Develop a plan. The recovery plan must deal with at least a triad of issues: student learning loss, deteriorating student mental health, and increasing chronic absenteeism. It should describe how it will use high-quality classroom instructional materials and aligned teacher professional development and how students will receive academic, social, and emotional support. The plan would explain its use of initiatives, like high-intensity group tutoring, competency-based instruction, summer school, and people-powered supports like mentors and counselors. The idea is for all these efforts to build on the lessons learned from what has already been done.

Create a community report card. To ensure that the plan’s implementation remains on track and produces the desired outcomes, the community should establish a user-friendly Community Covid-Recovery Report Card. This would be a tracking system that reports progress on the various aspects of the plan, holding schools, local leaders, and other stakeholders accountable.
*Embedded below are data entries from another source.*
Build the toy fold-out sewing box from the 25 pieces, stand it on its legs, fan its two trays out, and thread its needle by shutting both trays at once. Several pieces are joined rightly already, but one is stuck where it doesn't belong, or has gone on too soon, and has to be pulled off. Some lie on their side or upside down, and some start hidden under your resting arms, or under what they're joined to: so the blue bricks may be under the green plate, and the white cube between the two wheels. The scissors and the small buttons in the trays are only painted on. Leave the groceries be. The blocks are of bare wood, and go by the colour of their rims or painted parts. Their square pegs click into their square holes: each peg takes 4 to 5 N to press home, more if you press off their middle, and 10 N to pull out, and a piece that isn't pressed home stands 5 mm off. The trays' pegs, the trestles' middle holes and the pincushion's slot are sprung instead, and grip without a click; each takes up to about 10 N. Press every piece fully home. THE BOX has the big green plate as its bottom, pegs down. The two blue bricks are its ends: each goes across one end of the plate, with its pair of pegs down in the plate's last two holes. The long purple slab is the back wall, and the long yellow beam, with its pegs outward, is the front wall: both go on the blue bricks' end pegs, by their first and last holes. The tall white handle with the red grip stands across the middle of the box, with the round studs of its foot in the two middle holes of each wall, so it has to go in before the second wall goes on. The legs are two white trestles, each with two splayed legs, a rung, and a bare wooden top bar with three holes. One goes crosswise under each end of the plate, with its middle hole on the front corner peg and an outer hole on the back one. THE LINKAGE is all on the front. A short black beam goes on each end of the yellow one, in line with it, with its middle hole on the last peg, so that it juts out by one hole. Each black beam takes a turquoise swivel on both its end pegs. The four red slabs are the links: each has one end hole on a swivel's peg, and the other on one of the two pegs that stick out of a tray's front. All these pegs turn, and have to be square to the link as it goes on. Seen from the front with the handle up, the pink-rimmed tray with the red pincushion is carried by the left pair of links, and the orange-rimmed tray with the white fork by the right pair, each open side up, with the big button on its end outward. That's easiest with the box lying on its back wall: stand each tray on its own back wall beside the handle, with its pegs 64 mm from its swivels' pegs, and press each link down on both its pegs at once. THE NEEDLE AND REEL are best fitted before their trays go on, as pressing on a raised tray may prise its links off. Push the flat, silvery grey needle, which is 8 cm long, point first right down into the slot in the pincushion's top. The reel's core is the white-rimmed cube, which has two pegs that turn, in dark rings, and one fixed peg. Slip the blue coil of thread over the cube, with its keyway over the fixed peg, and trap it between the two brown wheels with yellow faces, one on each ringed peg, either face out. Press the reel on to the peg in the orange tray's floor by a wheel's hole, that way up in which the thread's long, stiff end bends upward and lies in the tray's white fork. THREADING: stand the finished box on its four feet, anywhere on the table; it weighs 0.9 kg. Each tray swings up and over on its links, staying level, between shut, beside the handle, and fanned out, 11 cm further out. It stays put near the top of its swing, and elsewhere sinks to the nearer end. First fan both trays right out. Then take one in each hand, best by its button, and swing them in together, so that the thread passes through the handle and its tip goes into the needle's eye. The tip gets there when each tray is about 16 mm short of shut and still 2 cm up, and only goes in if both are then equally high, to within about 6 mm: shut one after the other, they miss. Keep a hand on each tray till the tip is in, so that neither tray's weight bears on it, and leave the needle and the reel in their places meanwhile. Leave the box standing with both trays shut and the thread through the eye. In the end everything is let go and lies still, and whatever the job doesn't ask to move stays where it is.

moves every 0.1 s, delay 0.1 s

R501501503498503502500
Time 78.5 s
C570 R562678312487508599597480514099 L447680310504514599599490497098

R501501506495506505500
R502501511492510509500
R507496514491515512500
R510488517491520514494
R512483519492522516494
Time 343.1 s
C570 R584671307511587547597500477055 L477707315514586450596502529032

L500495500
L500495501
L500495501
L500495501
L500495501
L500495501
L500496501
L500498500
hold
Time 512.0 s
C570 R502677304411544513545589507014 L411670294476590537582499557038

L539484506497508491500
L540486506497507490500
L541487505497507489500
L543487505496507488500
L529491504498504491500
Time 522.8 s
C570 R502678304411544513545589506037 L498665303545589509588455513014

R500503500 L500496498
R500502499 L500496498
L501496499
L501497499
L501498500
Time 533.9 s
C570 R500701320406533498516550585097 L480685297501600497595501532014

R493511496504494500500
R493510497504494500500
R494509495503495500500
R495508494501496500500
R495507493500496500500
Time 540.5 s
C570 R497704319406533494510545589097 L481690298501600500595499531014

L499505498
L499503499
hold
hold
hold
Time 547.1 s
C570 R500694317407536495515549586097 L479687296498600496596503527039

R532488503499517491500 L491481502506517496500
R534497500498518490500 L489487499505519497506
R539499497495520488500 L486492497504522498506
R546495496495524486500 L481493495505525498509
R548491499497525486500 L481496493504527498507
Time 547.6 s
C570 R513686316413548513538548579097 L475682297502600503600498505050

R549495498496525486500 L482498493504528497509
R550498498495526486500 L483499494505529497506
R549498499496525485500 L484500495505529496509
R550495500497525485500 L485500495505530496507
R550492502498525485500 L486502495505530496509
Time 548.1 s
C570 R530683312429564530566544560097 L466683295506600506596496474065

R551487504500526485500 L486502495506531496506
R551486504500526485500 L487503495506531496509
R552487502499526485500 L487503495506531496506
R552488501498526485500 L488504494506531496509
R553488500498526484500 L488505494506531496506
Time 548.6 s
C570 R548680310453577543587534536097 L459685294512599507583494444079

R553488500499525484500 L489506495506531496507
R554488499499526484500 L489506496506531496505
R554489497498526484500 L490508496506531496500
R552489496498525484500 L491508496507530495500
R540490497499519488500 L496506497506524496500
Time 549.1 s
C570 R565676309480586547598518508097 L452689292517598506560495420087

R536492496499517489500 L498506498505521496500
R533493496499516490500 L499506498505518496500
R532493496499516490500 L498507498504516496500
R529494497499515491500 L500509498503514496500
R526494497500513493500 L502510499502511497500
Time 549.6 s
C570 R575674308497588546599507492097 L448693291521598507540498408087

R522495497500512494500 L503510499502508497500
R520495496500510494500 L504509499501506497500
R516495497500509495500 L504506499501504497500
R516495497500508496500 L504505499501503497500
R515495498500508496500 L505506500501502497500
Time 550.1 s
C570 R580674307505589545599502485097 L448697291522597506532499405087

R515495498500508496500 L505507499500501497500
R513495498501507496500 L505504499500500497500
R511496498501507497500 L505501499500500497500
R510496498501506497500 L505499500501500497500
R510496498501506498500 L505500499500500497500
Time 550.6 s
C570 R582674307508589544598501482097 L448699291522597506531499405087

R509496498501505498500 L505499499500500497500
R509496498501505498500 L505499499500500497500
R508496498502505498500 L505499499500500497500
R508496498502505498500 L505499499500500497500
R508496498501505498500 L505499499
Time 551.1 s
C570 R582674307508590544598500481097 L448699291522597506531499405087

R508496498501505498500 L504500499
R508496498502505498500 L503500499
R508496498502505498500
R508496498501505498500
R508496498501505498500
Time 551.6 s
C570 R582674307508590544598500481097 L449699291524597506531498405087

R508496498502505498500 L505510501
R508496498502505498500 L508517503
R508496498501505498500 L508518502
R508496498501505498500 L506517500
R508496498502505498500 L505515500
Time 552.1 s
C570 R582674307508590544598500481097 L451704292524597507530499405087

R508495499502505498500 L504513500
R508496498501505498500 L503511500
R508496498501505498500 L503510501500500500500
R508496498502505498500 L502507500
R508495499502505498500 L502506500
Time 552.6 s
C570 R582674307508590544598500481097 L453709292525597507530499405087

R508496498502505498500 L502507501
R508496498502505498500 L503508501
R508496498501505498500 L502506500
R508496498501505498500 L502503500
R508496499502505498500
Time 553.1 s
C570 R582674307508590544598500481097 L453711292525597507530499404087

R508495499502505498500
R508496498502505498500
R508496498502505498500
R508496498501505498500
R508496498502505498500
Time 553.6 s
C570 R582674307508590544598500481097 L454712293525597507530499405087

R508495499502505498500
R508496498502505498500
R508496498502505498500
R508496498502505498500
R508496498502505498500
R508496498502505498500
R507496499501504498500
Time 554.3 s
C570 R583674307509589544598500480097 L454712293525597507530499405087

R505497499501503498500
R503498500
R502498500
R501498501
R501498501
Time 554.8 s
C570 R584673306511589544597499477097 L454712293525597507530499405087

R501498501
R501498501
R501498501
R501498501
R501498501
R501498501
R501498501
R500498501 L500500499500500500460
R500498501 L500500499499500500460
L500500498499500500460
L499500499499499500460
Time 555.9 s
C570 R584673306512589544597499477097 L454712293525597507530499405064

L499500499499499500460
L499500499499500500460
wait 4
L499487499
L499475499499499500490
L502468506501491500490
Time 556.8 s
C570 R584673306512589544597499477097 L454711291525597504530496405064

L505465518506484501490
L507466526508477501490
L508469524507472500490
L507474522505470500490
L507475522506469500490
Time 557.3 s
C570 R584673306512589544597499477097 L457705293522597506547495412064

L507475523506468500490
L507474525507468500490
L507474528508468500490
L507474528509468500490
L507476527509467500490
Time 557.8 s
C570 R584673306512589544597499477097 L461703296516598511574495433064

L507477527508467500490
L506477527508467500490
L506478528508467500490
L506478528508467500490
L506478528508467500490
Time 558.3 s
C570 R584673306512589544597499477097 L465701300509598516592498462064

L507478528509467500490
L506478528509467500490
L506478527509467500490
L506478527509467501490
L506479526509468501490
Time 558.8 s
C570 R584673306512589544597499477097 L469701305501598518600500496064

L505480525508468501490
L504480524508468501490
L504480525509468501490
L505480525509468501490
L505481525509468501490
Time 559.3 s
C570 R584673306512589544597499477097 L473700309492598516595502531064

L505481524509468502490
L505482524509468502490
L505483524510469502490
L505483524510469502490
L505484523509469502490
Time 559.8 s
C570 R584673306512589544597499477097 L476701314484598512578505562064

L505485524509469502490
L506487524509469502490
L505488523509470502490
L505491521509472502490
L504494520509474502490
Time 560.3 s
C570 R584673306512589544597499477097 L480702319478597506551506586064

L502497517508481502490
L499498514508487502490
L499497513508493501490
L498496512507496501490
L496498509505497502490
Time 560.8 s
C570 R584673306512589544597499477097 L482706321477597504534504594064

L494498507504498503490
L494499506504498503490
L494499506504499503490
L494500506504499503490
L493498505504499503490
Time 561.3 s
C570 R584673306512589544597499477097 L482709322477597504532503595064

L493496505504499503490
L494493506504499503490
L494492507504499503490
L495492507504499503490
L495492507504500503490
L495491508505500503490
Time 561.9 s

The report card would provide a transparent look into how effectively strategies are being implemented, and which areas may need more attention or resources.

Focus community resources and action on the plan. A successful strategy needs financial, human, and other community resources to succeed. Aligning these resources with the recovery strategy and a unified community response will lay a strong foundation for student success.

Education’s long Covid will not go away by wishing it away. The burden is on K–12 advocates and stakeholders to up their game. This is an opportunity for genuine leadership, for rising to the challenge and mobilizing a recovery effort worthy of our students. If not, the consequence will be a Covid K–12 generation ill-equipped to pursue opportunity and reach their full potential.

Bruno V. Manno is senior advisor for the Walton Family Foundation program and a former Unites States Assistant Secretary of Education for Policy. Some of the organizations mentioned in this piece receive financial support from the Foundation.